Syria's civil war threatens to escalate into regional sectarian conflict

Calls for jihad grow as proxy war between Gulf states and Iran threatens to destabilise region

AP

The Egyptian cleric was in a fervour. As Hezbollah's Shiite fighters helped Bashar Assad to crush Syrian rebels, he wanted to sound the alarm to Sunnis across the Middle East.

"Now is the time for jihad," he insisted.

Speaking on a Saudi TV station, Sheik Mohammed el-Zoghbi called on "young men in Egypt, Libya, Tunisia, Algeria, Kuwait, Jordan [and] Yemen" to go to Syria to fight.

"We must all go to purge Syria of this infidel regime, with its Shiites who came from Iran, southern Lebanon and Iraq," he shouted on Al-Khalijiya TV.

The overt entry by Lebanon's Hezbollah militia into Syria's civil war on the side of President Assad, has sharpened sectarian divisions across the Middle East.

Fighters from the Shiite guerrilla group helped Syrian forces batter the rebel-held town of Qusair for three weeks until they finally overran it last week in a significant victory for Assad's regime. Many Sunni hardliners have taken Hezbollah's intervention as a declaration of war by Shiites against Sunnis.

That could have dangerous implications for the entire region.

Calls for jihad by Sunni clerics could increase the flow of foreign militants into Syria to fight alongside the rebels. Sunni Arab powers like Saudi Arabia and other Gulf countries, who see the war as a way to break the influence of Assad's Shiite ally Iran, may boost weapons supplies to Syria's rebels to counter Hezbollah.

Already several thousand foreign militants - from across the Arab world and as far away as Chechnya and Somalia - are believed to be fighting among the rebels. Some have close ties to al-Qaeda. That has been a major reason the United States is reluctant to help arm the resistance.

It could also fuel conflict neighbouring countries. Hezbollah's intervention in Syria threatens to bring the war even further into Lebanon, where rebels have vowed to retaliate with attacks on the Shiite group's home turf. It has also enraged Sunnis in Lebanon, who resent Hezbollah's political domination there.

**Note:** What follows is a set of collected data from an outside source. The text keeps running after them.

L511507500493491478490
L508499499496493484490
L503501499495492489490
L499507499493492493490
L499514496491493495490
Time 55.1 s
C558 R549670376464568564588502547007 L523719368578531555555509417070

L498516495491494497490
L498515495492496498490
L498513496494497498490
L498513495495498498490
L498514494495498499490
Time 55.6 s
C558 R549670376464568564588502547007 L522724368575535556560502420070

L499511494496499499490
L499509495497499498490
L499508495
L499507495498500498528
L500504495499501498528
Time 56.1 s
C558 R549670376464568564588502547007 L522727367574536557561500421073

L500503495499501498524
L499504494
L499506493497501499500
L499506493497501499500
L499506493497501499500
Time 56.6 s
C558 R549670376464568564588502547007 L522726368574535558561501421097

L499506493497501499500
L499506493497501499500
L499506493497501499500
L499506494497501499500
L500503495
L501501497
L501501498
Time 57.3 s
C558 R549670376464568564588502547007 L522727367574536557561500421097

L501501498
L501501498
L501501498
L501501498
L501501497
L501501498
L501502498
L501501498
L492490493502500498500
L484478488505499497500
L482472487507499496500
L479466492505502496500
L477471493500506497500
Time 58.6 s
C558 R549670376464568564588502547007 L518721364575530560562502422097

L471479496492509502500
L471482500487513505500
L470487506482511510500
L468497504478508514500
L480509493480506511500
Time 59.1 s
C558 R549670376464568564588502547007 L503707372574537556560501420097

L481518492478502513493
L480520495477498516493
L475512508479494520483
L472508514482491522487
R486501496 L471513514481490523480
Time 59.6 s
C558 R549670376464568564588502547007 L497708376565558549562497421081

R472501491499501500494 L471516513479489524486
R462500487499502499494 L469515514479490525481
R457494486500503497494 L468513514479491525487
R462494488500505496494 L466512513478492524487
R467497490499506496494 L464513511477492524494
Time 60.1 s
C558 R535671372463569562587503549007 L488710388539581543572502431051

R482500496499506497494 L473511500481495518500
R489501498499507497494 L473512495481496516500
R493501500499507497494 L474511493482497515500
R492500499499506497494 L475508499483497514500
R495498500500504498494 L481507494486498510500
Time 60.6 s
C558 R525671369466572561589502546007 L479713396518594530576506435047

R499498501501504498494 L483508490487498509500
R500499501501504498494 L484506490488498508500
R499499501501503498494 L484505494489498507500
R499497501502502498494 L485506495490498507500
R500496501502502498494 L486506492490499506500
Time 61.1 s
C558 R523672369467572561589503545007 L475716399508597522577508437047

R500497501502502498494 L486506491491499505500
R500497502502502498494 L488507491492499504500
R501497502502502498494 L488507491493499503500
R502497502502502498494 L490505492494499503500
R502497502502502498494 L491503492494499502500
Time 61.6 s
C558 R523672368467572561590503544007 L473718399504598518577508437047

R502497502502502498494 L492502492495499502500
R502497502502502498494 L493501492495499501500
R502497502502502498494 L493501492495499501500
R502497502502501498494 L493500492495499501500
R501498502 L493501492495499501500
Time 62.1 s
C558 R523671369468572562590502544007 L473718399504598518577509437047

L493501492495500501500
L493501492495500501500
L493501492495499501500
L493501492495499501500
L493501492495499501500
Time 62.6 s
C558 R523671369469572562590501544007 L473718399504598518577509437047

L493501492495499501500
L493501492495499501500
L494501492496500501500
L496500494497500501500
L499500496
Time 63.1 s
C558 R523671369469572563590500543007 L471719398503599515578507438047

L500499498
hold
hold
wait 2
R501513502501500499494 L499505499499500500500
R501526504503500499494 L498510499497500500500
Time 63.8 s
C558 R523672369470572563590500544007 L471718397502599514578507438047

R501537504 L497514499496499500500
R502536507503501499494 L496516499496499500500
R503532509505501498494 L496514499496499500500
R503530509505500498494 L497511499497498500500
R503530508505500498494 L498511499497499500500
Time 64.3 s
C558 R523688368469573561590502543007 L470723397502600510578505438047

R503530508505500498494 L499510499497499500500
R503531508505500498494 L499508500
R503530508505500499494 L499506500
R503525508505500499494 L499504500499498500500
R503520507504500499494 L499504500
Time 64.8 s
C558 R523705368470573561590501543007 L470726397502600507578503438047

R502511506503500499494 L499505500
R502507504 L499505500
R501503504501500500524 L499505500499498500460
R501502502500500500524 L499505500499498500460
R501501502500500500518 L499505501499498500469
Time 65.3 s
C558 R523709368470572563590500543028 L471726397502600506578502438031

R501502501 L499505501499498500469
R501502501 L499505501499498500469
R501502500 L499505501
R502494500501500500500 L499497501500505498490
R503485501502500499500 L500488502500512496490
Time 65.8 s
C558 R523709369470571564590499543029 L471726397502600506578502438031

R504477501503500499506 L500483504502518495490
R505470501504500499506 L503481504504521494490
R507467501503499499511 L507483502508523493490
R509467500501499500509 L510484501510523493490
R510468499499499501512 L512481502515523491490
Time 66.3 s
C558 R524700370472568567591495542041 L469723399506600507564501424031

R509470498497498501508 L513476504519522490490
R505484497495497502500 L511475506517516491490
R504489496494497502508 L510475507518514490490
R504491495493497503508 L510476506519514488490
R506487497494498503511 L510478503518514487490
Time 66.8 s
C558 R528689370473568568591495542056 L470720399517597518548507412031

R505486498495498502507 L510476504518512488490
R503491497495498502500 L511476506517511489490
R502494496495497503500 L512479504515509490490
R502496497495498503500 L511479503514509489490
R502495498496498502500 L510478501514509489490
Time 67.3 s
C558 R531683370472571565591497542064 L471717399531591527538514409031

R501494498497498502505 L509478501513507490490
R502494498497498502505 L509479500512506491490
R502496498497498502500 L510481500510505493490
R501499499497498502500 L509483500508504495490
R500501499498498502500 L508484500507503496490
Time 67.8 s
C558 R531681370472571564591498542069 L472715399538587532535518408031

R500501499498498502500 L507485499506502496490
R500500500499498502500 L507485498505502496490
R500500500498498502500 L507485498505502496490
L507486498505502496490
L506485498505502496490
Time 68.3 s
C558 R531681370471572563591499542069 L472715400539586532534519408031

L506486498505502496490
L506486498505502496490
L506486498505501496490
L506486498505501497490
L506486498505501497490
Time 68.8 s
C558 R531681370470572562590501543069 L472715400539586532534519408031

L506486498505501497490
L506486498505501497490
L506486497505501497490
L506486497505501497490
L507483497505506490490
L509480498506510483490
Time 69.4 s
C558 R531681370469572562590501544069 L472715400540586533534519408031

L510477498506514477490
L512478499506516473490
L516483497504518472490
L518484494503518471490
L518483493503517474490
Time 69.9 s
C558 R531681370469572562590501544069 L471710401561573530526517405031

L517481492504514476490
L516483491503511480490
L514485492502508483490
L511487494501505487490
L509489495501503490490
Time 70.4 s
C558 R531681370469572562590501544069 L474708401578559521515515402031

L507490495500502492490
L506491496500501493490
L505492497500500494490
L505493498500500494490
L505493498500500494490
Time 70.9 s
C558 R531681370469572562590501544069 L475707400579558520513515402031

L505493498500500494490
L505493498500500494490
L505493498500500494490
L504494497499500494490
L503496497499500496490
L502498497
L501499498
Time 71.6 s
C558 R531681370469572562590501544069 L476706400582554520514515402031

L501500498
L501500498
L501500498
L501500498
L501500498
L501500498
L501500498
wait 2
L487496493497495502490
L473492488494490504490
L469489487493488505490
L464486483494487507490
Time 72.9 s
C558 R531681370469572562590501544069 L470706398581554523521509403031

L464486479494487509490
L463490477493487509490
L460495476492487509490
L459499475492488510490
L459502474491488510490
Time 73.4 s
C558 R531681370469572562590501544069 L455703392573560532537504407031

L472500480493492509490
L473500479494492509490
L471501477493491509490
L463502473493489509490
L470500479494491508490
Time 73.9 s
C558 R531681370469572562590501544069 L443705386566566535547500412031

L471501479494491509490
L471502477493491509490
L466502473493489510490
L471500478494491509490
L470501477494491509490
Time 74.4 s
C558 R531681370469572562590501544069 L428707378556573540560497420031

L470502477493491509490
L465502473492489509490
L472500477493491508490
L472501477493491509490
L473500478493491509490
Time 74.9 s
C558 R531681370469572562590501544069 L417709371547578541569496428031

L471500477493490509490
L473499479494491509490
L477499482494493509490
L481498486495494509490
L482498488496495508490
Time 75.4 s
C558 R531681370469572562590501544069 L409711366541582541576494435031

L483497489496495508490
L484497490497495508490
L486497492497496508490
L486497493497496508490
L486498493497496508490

On Friday, the acting head of the Syrian National Council said the possibility of a sectarian war meant the West should act.

"The problem will be widespread all over the Middle East," George Sabra said. "The international community should act now. Otherwise it will be a real [ ] dangerous conflict between Sunnis and Shias."

On a geopolitical level, Syria's war has morphed into a proxy fight. Shiite Iran has strongly backed Assad, but Sunni Arab nations have backed the rebels in hopes that Assad's fall would break the alliance that gives Iran influence in the Arab world.

Now those using the region's heightened sectarian divide are portraying it as an outright religious fight between the two main sects of Islam, which split in the 7th century in a dispute over who should lead Muslims after the Prophet Mohammed died.

Hezbollah has depicted its role in the war in sectarian terms, saying it must defend against - a term for Sunni radicals.

On Salafi TV stations and in sermons, Sunni clerics have stepped up their denunciations of Shiites and called for action.

"The Sunnis have to wake up from their coma," Egyptian Sheik Osama Suleiman said on a Salafi talk show last month. "This is what the Shiites are, this is their hidden wickedness."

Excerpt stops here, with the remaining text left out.